No less experienced is CFO Melvin Tan. I only had the opportunity once to speak to him but I am getting increasingly confident in his abilities to steer this company financially.
Jimmy Kelley joined the company recently and while I am still unclear about the nature of his compensation, there is no doubt that he is a tremendous asset to the company. Beyond the technology he brought to the table, he is extremely well known in the SEO space and has been very successful on his own. His involvement also includes a strong network and access to more sales channels, SEO practitioners, etc.
Risks and summary
Two big risks need to be mentioned. With SEO there is always the question if the technology works and will work in the future or could become obsolete. This kind of risk can never be completely eliminated, but the bulk of the evidence I have seen indicates that the technology is extremely effective and what is more can be adapted quickly for it to stay effective. There are always exceptions of course. The other risk is that the company is not yet profitable, needs to potentially raise more money for Nasdaq compliance and we just have not seen that big revenue ramp yet. The company is in “show me” mode. But I believe this is exactly our opportunity because once these orders come through or revenues grow through other channels, the impact on the bottom line will be dramatic and the stock will respond and do so very quickly. We have seen the stock triple in hours before and I would not exclude that to happen again. If you further consider the gigantic potential I have elucidated previously, it is hard not to view the risk reward at the moment to be off the charts favorable.
For this reason, I have made LCFY my largest position and a very significant portion of my portfolio.
It is a tiny company in a huge market commanding a unique, powerful and effective technology, not known to many, with solid balance sheet and cap structure, extreme operating leverage and scalability, contracts in place and many ways to win big.
What else can an investor want?
PS: Astute readers will have noticed that LCFY is my No 1 and SNIPF my No 2. The reason is simple: I believe LCFY can spike hard soon and I would like to be extra overweight to take some gains in the event.

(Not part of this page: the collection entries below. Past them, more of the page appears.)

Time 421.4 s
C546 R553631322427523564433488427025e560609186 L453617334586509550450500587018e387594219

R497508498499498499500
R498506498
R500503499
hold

I do believe though that SNIPF is “saver” and I am more sure about the long term trajectory and success. So it is a close call.
Author’s Disclosure: We have a beneficial long position in the shares of LCFY and SNIPF either through stock ownership, options, or other derivatives, no position in any other company mentioned. I wrote this post myself, and it expresses my own opinions. I have no business relationship with any company whose stock is mentioned in this article. No recommendation or advice is being given as to whether any investment is suitable for a particular investor. I am not a licensed securities dealer, broker or US investment adviser or investment bank.
Breakout Investors’ Disclosure: Past performance is no guarantee of future results. No recommendation or advice is being given as to whether any investment is suitable for a particular investor. Any views or opinions expressed above may not reflect those of Breakout Investors as a whole. Breakout Investors is not a licensed securities dealer, broker or US investment adviser or investment bank.